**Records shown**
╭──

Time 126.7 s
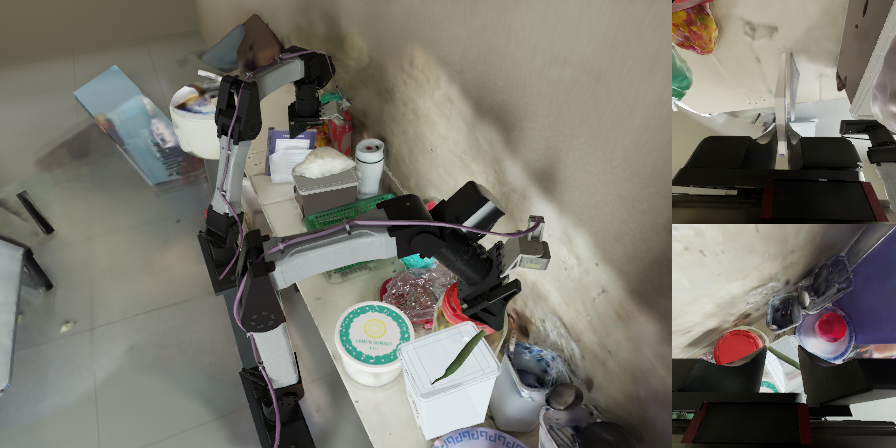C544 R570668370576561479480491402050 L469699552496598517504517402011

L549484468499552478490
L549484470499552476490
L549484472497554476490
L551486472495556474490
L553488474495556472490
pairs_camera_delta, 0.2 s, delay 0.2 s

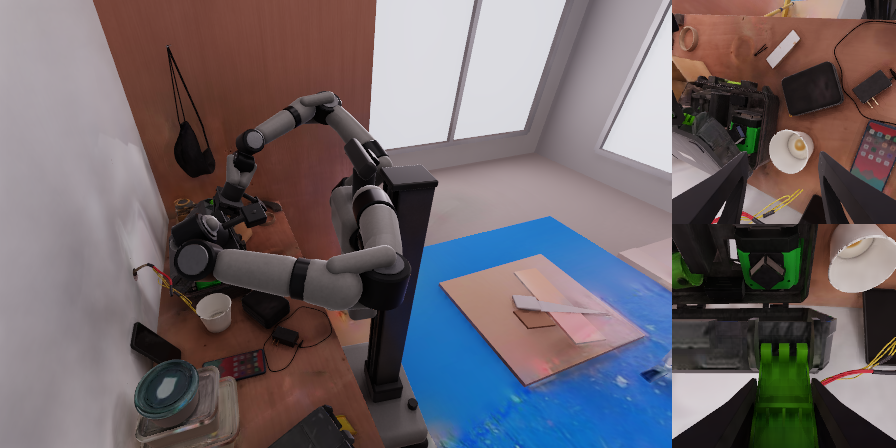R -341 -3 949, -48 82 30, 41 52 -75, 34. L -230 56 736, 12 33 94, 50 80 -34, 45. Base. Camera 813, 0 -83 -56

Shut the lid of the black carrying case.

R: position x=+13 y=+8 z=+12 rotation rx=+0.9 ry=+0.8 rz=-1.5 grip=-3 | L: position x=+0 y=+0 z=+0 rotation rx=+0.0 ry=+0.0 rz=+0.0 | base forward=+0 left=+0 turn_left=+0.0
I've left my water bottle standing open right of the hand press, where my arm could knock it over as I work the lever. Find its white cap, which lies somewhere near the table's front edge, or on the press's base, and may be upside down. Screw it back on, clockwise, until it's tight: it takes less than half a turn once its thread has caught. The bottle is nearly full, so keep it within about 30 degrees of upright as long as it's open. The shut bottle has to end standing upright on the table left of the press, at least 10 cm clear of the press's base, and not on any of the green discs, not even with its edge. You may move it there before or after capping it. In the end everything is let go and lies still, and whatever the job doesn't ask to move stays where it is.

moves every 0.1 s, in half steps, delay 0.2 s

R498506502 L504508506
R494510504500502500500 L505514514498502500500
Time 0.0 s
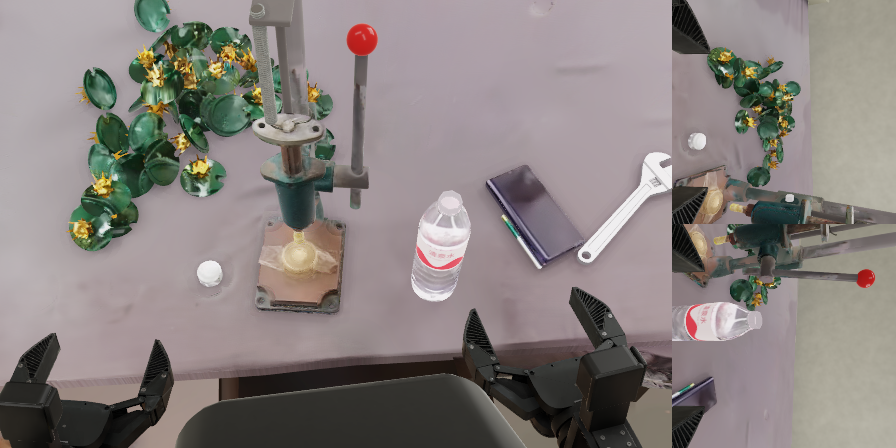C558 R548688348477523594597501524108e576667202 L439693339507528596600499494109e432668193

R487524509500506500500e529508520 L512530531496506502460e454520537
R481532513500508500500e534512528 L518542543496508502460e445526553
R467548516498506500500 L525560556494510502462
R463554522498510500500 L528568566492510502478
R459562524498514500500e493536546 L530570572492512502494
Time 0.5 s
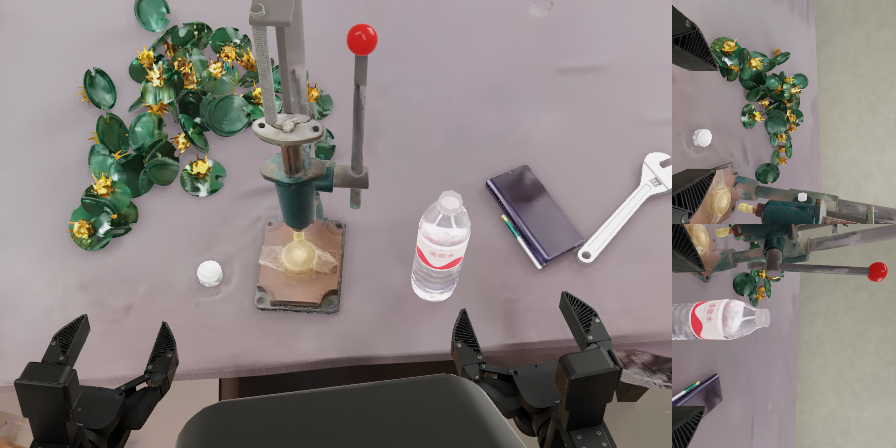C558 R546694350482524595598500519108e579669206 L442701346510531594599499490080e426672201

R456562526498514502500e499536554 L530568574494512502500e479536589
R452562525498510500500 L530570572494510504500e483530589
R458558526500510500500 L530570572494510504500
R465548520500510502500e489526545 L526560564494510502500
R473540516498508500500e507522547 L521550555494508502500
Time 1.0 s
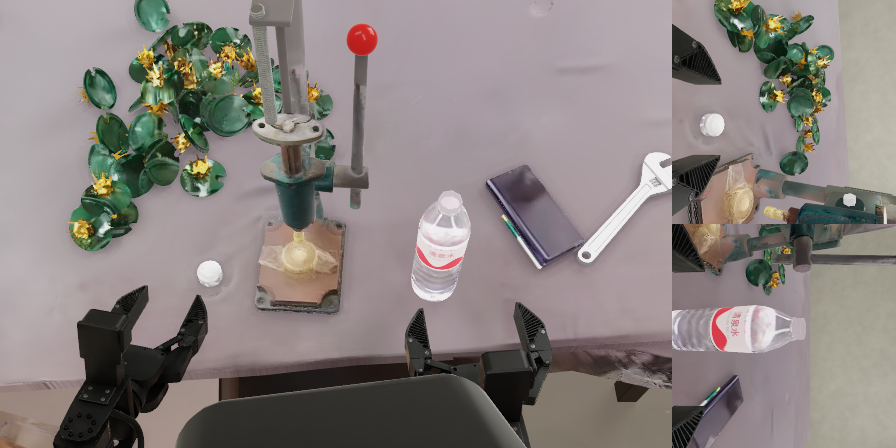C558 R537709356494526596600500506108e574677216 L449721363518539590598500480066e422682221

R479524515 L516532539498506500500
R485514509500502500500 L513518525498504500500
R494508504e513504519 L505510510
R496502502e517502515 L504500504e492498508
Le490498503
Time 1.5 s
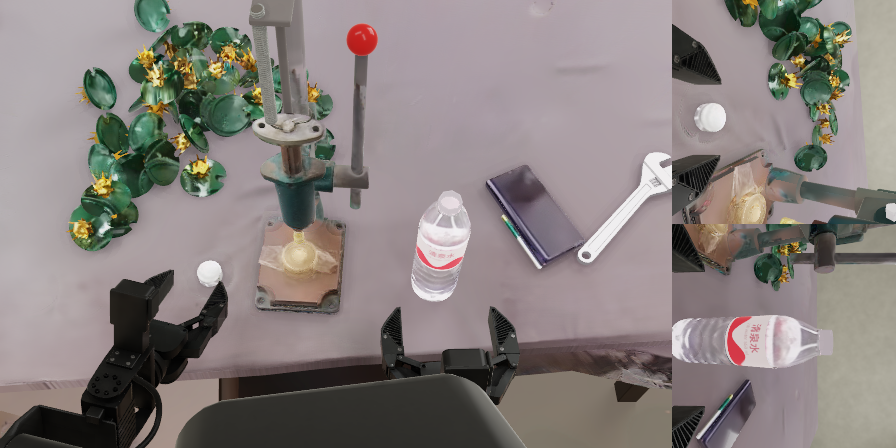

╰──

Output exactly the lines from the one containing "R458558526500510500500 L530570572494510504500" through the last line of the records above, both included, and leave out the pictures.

R458558526500510500500 L530570572494510504500
R465548520500510502500e489526545 L526560564494510502500
R473540516498508500500e507522547 L521550555494508502500
Time 1.0 s
C558 R537709356494526596600500506108e574677216 L449721363518539590598500480066e422682221

R479524515 L516532539498506500500
R485514509500502500500 L513518525498504500500
R494508504e513504519 L505510510
R496502502e517502515 L504500504e492498508
Le490498503
Time 1.5 s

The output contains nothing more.